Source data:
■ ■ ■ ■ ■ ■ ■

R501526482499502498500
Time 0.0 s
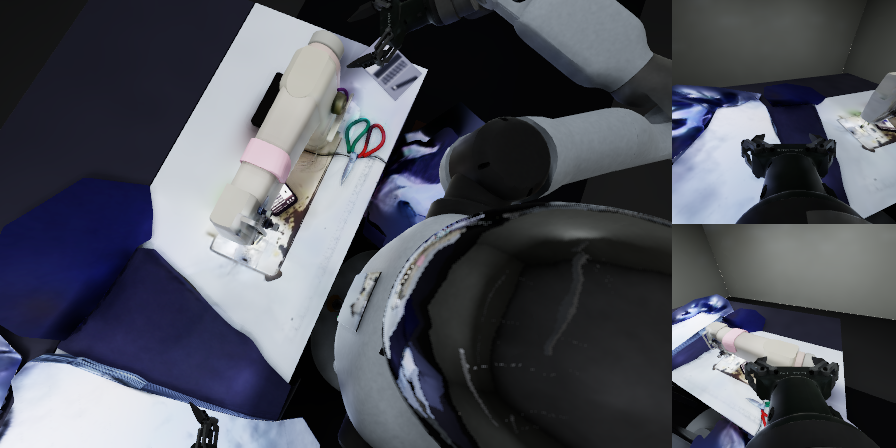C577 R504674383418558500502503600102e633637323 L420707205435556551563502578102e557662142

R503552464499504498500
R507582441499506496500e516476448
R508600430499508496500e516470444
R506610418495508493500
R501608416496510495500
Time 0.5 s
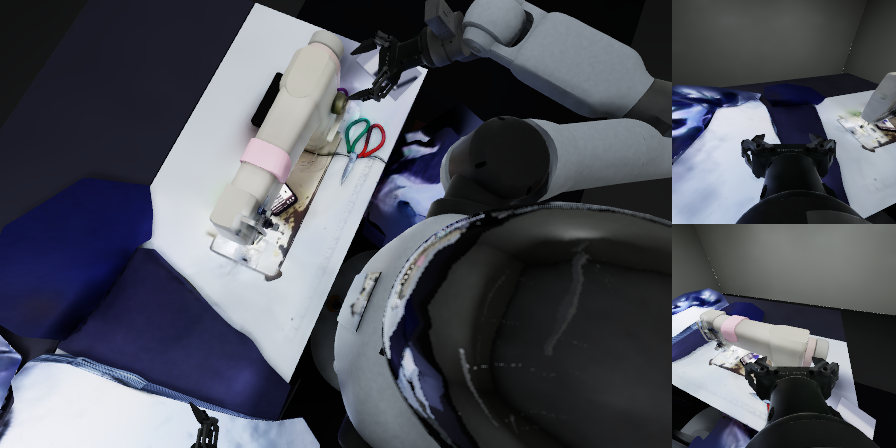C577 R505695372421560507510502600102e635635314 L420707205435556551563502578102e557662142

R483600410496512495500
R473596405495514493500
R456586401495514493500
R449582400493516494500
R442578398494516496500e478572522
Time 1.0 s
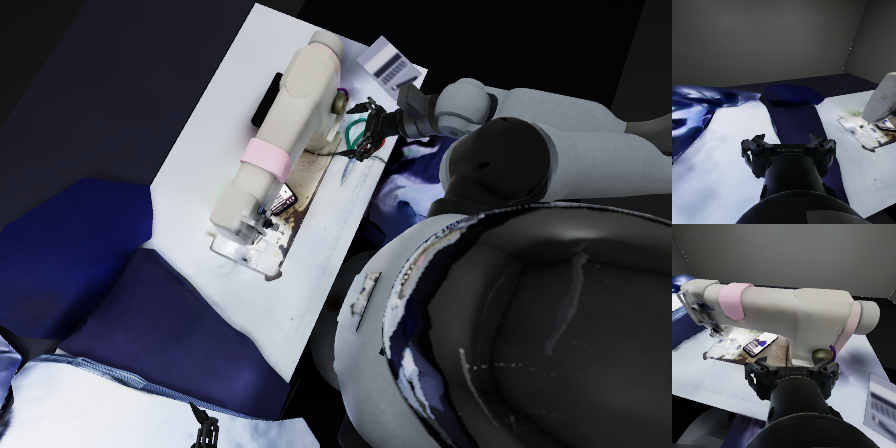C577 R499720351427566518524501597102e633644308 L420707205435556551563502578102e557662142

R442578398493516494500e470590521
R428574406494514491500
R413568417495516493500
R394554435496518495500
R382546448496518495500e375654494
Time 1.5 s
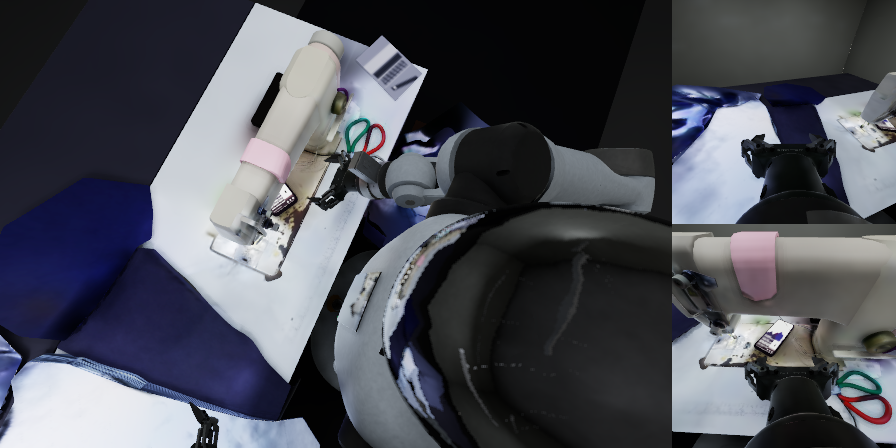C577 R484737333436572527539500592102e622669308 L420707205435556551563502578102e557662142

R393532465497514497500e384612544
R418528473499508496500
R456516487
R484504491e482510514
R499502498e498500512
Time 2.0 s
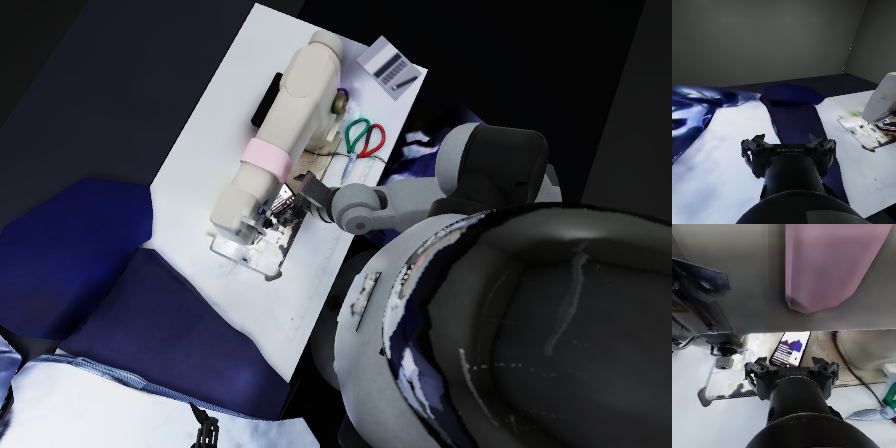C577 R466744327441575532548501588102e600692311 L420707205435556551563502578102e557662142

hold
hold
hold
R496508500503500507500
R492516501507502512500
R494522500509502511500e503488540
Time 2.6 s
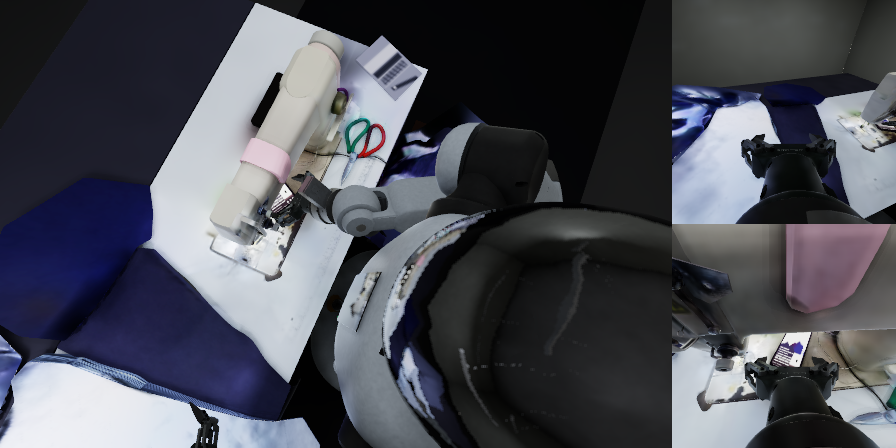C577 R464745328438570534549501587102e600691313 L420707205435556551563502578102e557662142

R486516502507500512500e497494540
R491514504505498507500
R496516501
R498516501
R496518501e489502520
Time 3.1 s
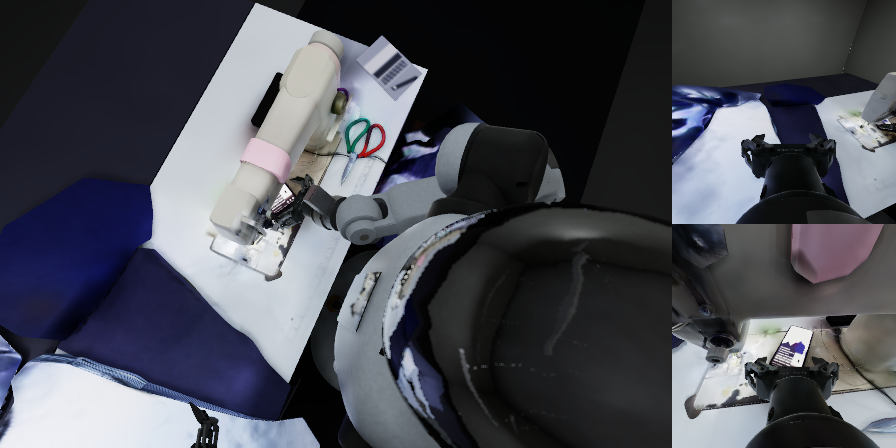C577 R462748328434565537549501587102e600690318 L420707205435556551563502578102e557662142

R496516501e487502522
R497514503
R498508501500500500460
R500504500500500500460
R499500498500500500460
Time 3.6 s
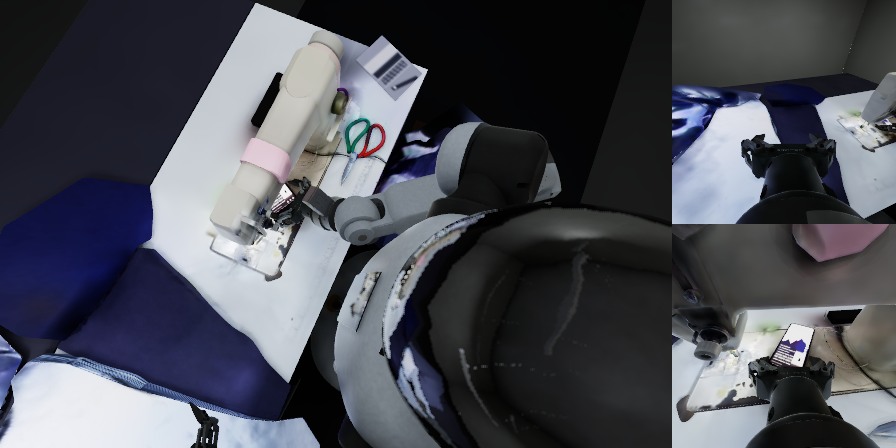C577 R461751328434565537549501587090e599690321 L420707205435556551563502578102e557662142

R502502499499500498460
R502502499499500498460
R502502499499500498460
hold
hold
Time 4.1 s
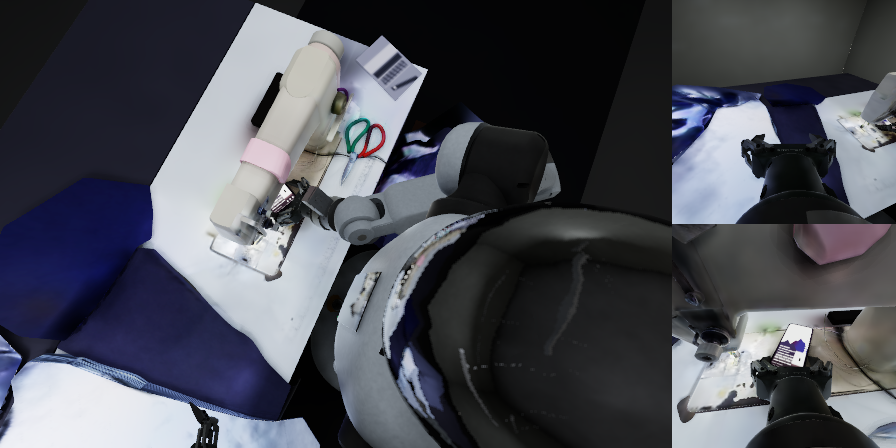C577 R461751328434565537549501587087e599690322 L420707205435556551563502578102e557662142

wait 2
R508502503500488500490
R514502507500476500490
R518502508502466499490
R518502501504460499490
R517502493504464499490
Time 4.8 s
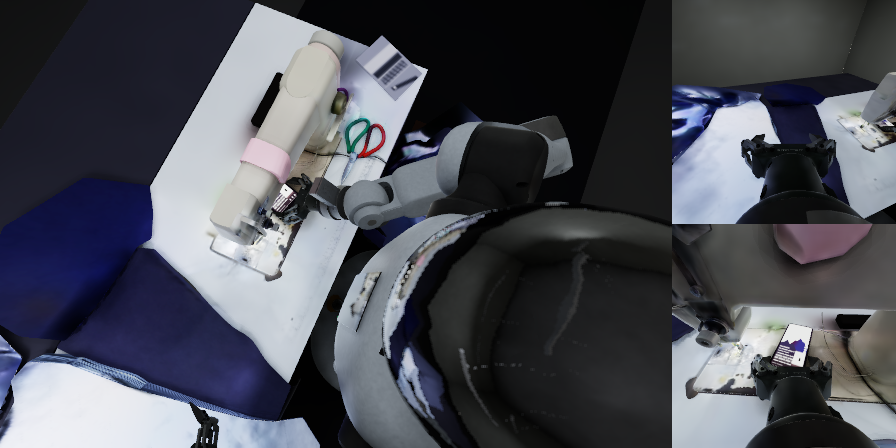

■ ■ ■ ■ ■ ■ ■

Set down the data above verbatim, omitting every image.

R501526482499502498500
Time 0.0 s
C577 R504674383418558500502503600102e633637323 L420707205435556551563502578102e557662142

R503552464499504498500
R507582441499506496500e516476448
R508600430499508496500e516470444
R506610418495508493500
R501608416496510495500
Time 0.5 s
C577 R505695372421560507510502600102e635635314 L420707205435556551563502578102e557662142

R483600410496512495500
R473596405495514493500
R456586401495514493500
R449582400493516494500
R442578398494516496500e478572522
Time 1.0 s
C577 R499720351427566518524501597102e633644308 L420707205435556551563502578102e557662142

R442578398493516494500e470590521
R428574406494514491500
R413568417495516493500
R394554435496518495500
R382546448496518495500e375654494
Time 1.5 s
C577 R484737333436572527539500592102e622669308 L420707205435556551563502578102e557662142

R393532465497514497500e384612544
R418528473499508496500
R456516487
R484504491e482510514
R499502498e498500512
Time 2.0 s
C577 R466744327441575532548501588102e600692311 L420707205435556551563502578102e557662142

hold
hold
hold
R496508500503500507500
R492516501507502512500
R494522500509502511500e503488540
Time 2.6 s
C577 R464745328438570534549501587102e600691313 L420707205435556551563502578102e557662142

R486516502507500512500e497494540
R491514504505498507500
R496516501
R498516501
R496518501e489502520
Time 3.1 s
C577 R462748328434565537549501587102e600690318 L420707205435556551563502578102e557662142

R496516501e487502522
R497514503
R498508501500500500460
R500504500500500500460
R499500498500500500460
Time 3.6 s
C577 R461751328434565537549501587090e599690321 L420707205435556551563502578102e557662142

R502502499499500498460
R502502499499500498460
R502502499499500498460
hold
hold
Time 4.1 s
C577 R461751328434565537549501587087e599690322 L420707205435556551563502578102e557662142

wait 2
R508502503500488500490
R514502507500476500490
R518502508502466499490
R518502501504460499490
R517502493504464499490
Time 4.8 s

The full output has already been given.